Such comments fundamentally miss King’s longstanding record calling out police brutality and northern injustice. King took issue with the false discourses of “culture,” “crime,” and “law and order” that had become northerners’ justifications for segregation, inequality, and increased policing in their own cities. He believed in the necessity of disruption and highlighted the tendency to focus on police in the South while ignoring and rationalizing their abuse in the North.
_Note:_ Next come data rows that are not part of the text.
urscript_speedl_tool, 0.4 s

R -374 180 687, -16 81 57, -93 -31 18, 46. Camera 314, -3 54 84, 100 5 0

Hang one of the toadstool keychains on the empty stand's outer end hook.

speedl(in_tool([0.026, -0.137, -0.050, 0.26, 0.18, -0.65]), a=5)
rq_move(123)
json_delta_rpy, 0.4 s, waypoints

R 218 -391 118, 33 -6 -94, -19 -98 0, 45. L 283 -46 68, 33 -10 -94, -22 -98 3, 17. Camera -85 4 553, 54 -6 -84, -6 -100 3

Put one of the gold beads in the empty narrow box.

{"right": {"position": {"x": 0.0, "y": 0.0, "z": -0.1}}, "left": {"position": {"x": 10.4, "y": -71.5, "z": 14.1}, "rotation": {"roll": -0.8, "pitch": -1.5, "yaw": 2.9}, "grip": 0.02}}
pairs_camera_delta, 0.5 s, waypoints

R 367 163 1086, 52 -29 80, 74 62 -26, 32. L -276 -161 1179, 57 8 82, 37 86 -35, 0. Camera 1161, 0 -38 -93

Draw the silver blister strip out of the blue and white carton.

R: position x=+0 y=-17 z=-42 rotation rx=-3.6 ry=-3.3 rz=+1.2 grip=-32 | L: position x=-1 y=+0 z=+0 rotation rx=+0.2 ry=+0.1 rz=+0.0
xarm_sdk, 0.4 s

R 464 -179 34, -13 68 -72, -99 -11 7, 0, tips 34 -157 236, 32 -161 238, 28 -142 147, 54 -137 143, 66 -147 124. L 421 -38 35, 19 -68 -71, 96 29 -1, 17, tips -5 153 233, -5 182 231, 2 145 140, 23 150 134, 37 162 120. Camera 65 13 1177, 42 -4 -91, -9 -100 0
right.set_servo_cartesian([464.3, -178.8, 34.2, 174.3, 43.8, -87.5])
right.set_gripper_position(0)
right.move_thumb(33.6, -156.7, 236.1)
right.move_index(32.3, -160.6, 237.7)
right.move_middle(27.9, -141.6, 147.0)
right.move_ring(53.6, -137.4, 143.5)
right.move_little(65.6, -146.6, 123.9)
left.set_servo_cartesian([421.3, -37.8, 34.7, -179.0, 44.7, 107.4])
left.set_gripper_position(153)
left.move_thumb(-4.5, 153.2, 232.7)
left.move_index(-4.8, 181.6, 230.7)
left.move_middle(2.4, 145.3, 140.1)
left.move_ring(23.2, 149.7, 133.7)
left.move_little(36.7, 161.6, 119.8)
Indeed, King has much to say about our contemporary moment, about the persistence of police abuse and the power of disruption, which may account, at least partly, for why this aspect of his politics is considerably less recognized.
From the very beginnings of the Southern Christian Leadership Conference in 1957, King’s critiqued the “both-sides ism” of the North and called “for a liberalism from the North …[that] will not be deterred by the propaganda and subtle words of those who say: ‘Slow up for a while; you’re pushing too fast.’”
King crisscrossed the country in the early 1960s joining with northern movements against school and housing segregation and police brutality, even as he helped to build SCLC’s campaign across the South. At the 1963 March on Washington, he reminded, “We can never be satisfied as long as the Negro is the victim of the unspeakable horrors of police brutality.” Too often this quote is taken to mean the police in Birmingham and Montgomery—missing that King was also talking about New York, LA, Detroit and beyond.